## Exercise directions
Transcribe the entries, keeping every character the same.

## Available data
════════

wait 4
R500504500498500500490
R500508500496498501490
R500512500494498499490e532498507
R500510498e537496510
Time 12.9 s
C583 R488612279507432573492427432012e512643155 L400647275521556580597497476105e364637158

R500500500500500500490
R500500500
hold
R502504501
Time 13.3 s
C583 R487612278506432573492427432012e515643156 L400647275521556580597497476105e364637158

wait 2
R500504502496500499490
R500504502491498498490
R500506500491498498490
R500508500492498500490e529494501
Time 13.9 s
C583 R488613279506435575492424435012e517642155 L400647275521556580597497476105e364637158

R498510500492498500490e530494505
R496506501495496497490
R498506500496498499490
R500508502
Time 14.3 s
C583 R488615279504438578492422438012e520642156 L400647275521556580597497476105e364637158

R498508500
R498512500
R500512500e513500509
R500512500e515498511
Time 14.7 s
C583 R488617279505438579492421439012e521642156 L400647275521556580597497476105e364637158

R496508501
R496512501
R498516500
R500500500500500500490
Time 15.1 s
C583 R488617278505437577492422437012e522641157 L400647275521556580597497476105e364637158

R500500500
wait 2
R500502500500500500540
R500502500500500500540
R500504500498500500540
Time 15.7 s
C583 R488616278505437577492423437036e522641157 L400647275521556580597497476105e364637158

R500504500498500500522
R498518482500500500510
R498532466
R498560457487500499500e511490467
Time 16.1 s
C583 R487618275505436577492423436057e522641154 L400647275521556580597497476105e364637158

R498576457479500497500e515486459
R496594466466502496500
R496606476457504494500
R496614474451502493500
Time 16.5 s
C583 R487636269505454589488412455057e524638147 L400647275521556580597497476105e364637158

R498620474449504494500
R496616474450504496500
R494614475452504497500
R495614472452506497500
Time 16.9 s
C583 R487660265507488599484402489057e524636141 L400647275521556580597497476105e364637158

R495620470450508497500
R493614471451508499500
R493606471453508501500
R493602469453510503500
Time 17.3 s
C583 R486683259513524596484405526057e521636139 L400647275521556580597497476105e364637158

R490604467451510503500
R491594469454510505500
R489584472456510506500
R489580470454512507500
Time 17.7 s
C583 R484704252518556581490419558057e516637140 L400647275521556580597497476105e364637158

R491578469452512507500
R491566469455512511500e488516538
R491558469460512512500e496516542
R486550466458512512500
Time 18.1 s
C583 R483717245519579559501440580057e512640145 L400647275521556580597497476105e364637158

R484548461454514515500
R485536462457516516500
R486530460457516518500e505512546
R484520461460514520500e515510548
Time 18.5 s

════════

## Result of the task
wait 4
R500504500498500500490
R500508500496498501490
R500512500494498499490e532498507
R500510498e537496510
Time 12.9 s
C583 R488612279507432573492427432012e512643155 L400647275521556580597497476105e364637158

R500500500500500500490
R500500500
hold
R502504501
Time 13.3 s
C583 R487612278506432573492427432012e515643156 L400647275521556580597497476105e364637158

wait 2
R500504502496500499490
R500504502491498498490
R500506500491498498490
R500508500492498500490e529494501
Time 13.9 s
C583 R488613279506435575492424435012e517642155 L400647275521556580597497476105e364637158

R498510500492498500490e530494505
R496506501495496497490
R498506500496498499490
R500508502
Time 14.3 s
C583 R488615279504438578492422438012e520642156 L400647275521556580597497476105e364637158

R498508500
R498512500
R500512500e513500509
R500512500e515498511
Time 14.7 s
C583 R488617279505438579492421439012e521642156 L400647275521556580597497476105e364637158

R496508501
R496512501
R498516500
R500500500500500500490
Time 15.1 s
C583 R488617278505437577492422437012e522641157 L400647275521556580597497476105e364637158

R500500500
wait 2
R500502500500500500540
R500502500500500500540
R500504500498500500540
Time 15.7 s
C583 R488616278505437577492423437036e522641157 L400647275521556580597497476105e364637158

R500504500498500500522
R498518482500500500510
R498532466
R498560457487500499500e511490467
Time 16.1 s
C583 R487618275505436577492423436057e522641154 L400647275521556580597497476105e364637158

R498576457479500497500e515486459
R496594466466502496500
R496606476457504494500
R496614474451502493500
Time 16.5 s
C583 R487636269505454589488412455057e524638147 L400647275521556580597497476105e364637158

R498620474449504494500
R496616474450504496500
R494614475452504497500
R495614472452506497500
Time 16.9 s
C583 R487660265507488599484402489057e524636141 L400647275521556580597497476105e364637158

R495620470450508497500
R493614471451508499500
R493606471453508501500
R493602469453510503500
Time 17.3 s
C583 R486683259513524596484405526057e521636139 L400647275521556580597497476105e364637158

R490604467451510503500
R491594469454510505500
R489584472456510506500
R489580470454512507500
Time 17.7 s
C583 R484704252518556581490419558057e516637140 L400647275521556580597497476105e364637158

R491578469452512507500
R491566469455512511500e488516538
R491558469460512512500e496516542
R486550466458512512500
Time 18.1 s
C583 R483717245519579559501440580057e512640145 L400647275521556580597497476105e364637158

R484548461454514515500
R485536462457516516500
R486530460457516518500e505512546
R484520461460514520500e515510548
Time 18.5 s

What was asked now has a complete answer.